The condition is for each subarray get the minimum and also find the total of elements in it and multiply both (minimum * total). Finally, add all these multiplied values for all subarrays.

Here is the problem statement:

Find the sum of all possible sub-arrays using the below formula:

Sum(left, right) = (min of arr[i]) * (∑ arr[i]), where i ranges from left to right.

Example:

Array = [2,3,2,1]

The sub arrays are: [start_index, end_index]

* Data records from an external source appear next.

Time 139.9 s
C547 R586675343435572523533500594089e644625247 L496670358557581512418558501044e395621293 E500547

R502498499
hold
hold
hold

 [0,0] subarray = [2], min is 2 and total of items = 2. min * total = 2*2=4
 [0,1] subarray = [2,3], min is 2 and total of items = 5. min * total = 2*5=10
 [0,2] subarray = [2,3,2], min is 2 and total of items = 7. min * total = 2*7=14
 [0,3] subarray = [2,3,2,1], min is 1 and total of items = 8. min * total = 1*8=8

 [1,1] subarray = [3], min is 3 and total of items = 3. min * total = 3*3 = 9
 [1,2] subarray = [3,2], min is 2 and total of items = 5. min * total = 2*5 = 10
 [1,3] subarray = [3,2,1], min is 1 and total of items = 6. min * total = 1*6 = 6

 [2,2] subarray = [2], min is 2 and total of items = 2. min * total = 2*2 = 4
 [2,3] subarray = [2,1], min is 1 and total of items = 3. min * total = 1*3 = 3

 [3,3] subarray = [1], min is 1 and total of items = 1. min * total = 1*1 = 1
 
 Total = 4 + 10 + 14 + 8 + 9 + 10+ 6 + 4 + 3 + 1 = 69

So the answer is 69 in this case.

Constraints:

Each array element is in range 1 to 10^9. Array size 1 to 10^5. Return response in modulo 10^9+7

This is the code I tried.

public static int process(List<Integer> list) {
    int n = list.size();
    int mod = 7 + 1000_000_000;
    long result = 0;
    for (int i = 0; i < n; i++) {
        long total = 0;
        int min = list.get(i);
        for (int j = i; j < n; j++) {
            int p = list.get(j);
            total = (total + p) % mod;
            min = Math.min(min, p);
            result = (result + (min * total) % mod) % mod;
        }
    }
    return (int) result;
}

I want to reduce the time complexity of this algorithm?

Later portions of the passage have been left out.